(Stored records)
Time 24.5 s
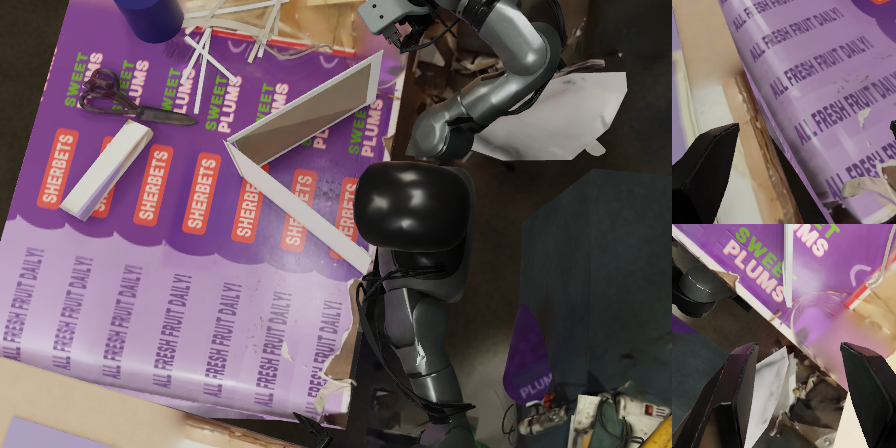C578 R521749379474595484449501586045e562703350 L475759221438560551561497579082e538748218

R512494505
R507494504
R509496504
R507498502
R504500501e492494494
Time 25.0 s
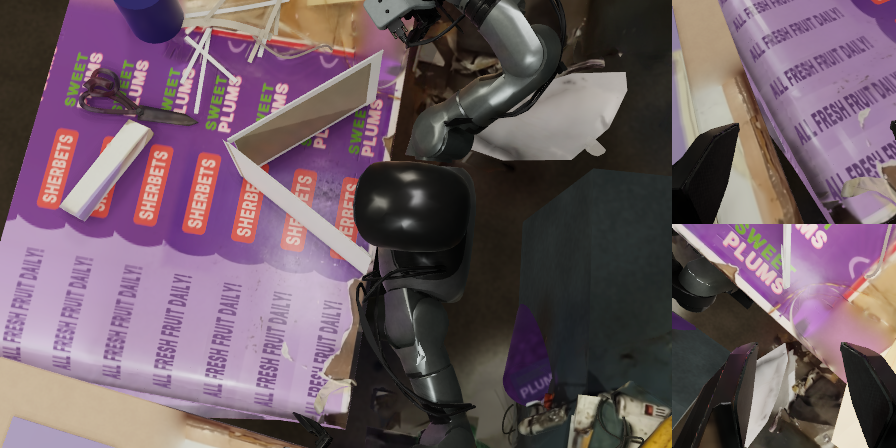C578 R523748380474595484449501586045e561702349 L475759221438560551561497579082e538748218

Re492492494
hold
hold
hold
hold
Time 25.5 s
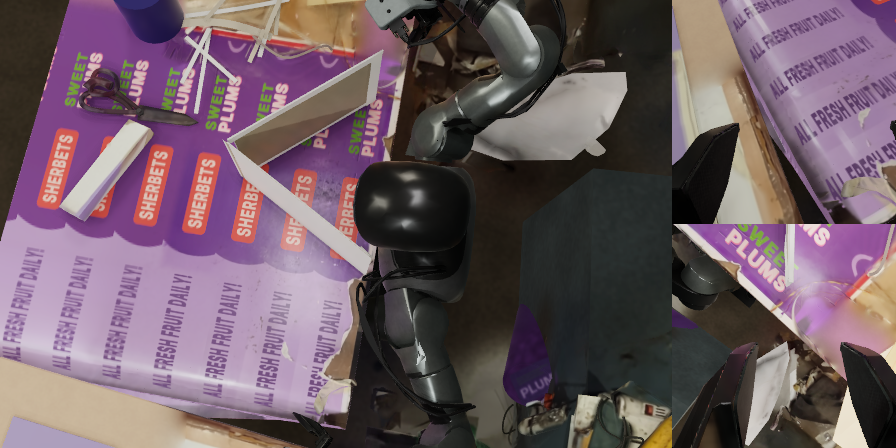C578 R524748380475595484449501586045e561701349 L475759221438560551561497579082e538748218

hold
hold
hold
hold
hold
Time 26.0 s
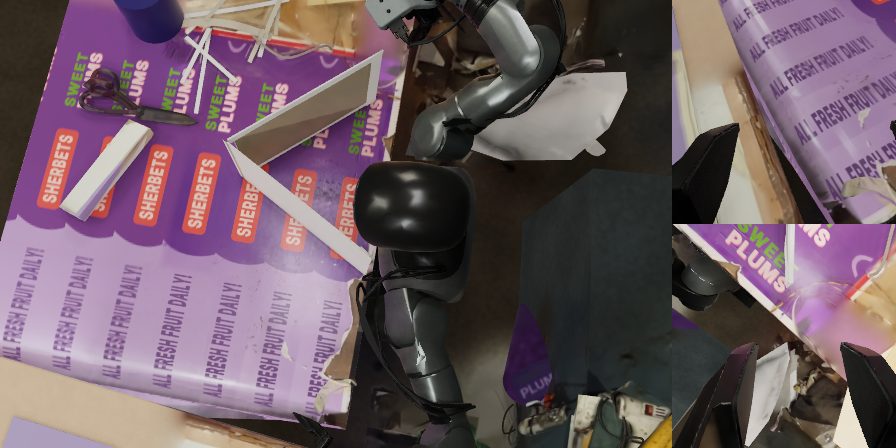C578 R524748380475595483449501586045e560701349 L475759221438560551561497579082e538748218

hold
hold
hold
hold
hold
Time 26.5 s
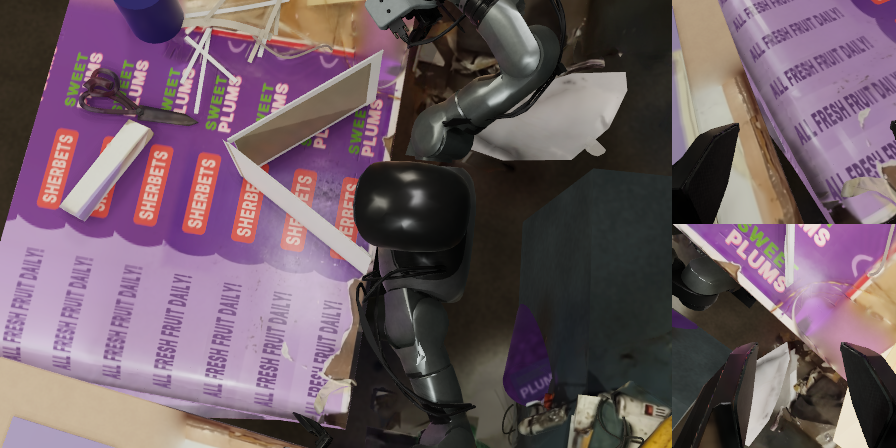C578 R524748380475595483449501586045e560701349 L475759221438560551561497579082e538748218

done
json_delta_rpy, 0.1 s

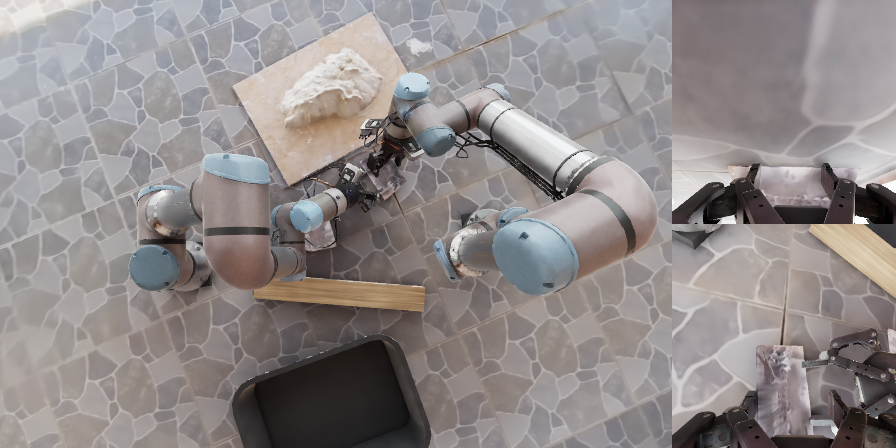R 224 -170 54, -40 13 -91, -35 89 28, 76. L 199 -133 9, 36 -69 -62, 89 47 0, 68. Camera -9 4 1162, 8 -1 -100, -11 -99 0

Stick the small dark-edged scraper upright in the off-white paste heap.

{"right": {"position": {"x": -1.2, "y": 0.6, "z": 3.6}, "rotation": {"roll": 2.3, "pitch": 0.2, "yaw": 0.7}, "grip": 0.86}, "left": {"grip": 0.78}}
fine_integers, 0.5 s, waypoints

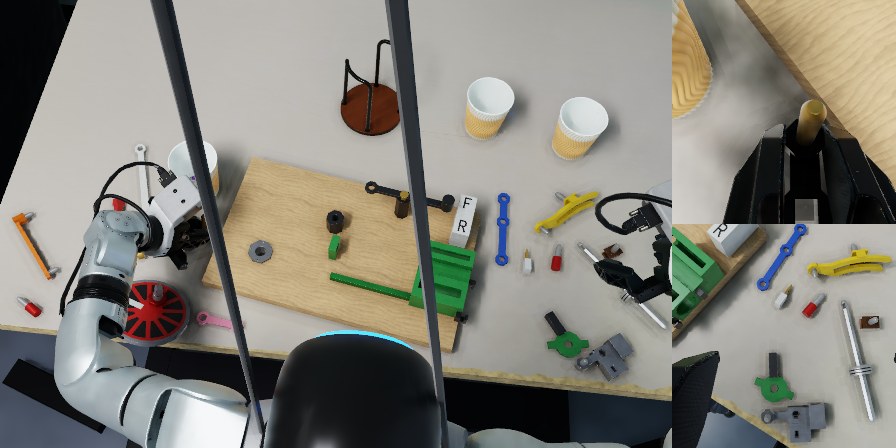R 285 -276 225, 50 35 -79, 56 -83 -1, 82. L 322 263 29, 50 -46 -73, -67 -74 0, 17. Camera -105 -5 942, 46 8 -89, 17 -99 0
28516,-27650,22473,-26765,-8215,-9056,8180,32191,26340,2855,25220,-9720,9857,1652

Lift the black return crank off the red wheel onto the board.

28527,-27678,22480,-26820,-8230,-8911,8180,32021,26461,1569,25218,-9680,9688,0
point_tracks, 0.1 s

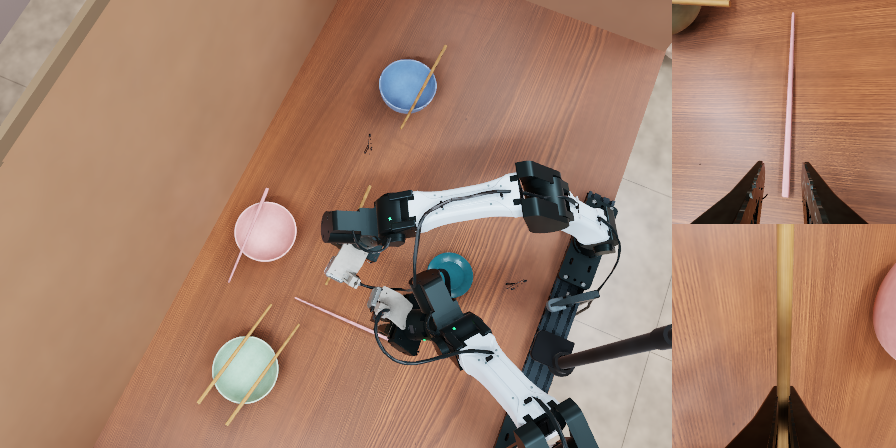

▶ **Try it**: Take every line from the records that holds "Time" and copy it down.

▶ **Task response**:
Time 24.5 s
Time 25.0 s
Time 25.5 s
Time 26.0 s
Time 26.5 s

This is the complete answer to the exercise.